This emphatic commitment to the melting pot of America was inspiring to many, but it also brought Baldwin harsh criticism. In his influential pamphlet The Crisis of the Negro Intellectual, Harold Cruse, for example, attacked Baldwin in 1967 as a “rather innocent and provincial intellectual”, bending “over backwards to avoid criticism of Jews while pretending to be angry with whites”.[3] And he accused him of downplaying the power of Jews in America. If not as a “Jew-lover,” then certainly as an “apologist for the Jews,”[4] Baldwin allowed himself to be drawn into a conspiracy in which the Jews were working to integrate Black people in order to hinder their struggle for their own identity, culture, and ultimately nation, while they had created that very thing for themselves. As rival “nationalisms” within the U.S., whose common fate is that they cannot and will not be absorbed without trace into the integrated white America, Jews and Black people become antipodes for Cruse, whose struggle for their own collective identity is essentially modeled agonistically. However, while Jewish identity as a cultural identity appears clearly contoured for Cruse, and with the founding of the state of Israel in 1948 a homeland was created that also gave the Jews within the United States great assertiveness, both the cultural unity of the Black community and their claim to their own nation state remained unrealized, with the demand for integration and assimilation of Black Americans – also and especially advocated by American Jews – standing in the way of the realization of these ideals.  

Unlike Baldwin, whose literary treatment of antisemitic images and tropes is often fractured, Cruse presents a narrative that is antisemitic in its entirety. Against the backdrop of the ethnic pluralism he advocates for, he can only perceive the demand for integration in the mode of assimilation of Black people into the American majority society as a betrayal of the cause of a decidedly Black American identity and culture, and it is then above all American Jewry that Cruse identifies as the sinister power that encourages this betrayal, by the very fact that it has accompanied and actively supported the integration efforts of Black people in the course of the civil rights movement in solidarity.
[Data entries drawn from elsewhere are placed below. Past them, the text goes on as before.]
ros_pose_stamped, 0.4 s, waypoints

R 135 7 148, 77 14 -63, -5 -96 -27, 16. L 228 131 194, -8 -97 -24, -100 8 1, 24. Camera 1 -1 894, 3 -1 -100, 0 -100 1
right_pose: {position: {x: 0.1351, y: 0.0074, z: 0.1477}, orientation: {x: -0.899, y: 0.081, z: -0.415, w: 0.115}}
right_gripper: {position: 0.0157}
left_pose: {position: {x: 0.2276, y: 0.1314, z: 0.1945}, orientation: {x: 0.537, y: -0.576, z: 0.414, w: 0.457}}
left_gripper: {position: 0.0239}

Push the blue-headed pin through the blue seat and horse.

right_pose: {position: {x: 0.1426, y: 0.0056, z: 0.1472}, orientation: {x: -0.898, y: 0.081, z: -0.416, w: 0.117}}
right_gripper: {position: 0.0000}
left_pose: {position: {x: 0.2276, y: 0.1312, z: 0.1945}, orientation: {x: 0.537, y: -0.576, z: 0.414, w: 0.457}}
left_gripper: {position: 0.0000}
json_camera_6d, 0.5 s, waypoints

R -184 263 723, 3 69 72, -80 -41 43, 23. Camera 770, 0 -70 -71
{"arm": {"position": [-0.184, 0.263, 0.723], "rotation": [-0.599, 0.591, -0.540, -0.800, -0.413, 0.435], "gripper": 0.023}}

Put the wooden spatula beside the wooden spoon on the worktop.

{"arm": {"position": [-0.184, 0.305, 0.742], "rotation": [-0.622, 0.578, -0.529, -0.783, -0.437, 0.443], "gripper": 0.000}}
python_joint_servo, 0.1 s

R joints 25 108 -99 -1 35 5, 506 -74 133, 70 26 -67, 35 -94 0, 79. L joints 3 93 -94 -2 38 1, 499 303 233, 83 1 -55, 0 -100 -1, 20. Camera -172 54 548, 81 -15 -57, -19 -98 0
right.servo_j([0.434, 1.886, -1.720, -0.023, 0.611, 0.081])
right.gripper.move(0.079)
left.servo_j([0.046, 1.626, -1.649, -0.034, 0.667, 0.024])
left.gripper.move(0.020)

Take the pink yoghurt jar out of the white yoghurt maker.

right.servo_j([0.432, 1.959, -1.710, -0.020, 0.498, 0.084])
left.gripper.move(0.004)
What strikes me as decisive here is not so much the antisemitic resentment that Cruse obviously harbored as an individual, and which runs like a red thread through his brilliant polemic, but rather that this resentment emerges in the context of a fundamentally different view than Baldwin’s of what the emancipation of Black people in America would ultimately mean. Where Baldwin’s universalism remains rooted in the ideal of integrating an American identity, Cruse rejects this integration in favor of ethnic pluralism.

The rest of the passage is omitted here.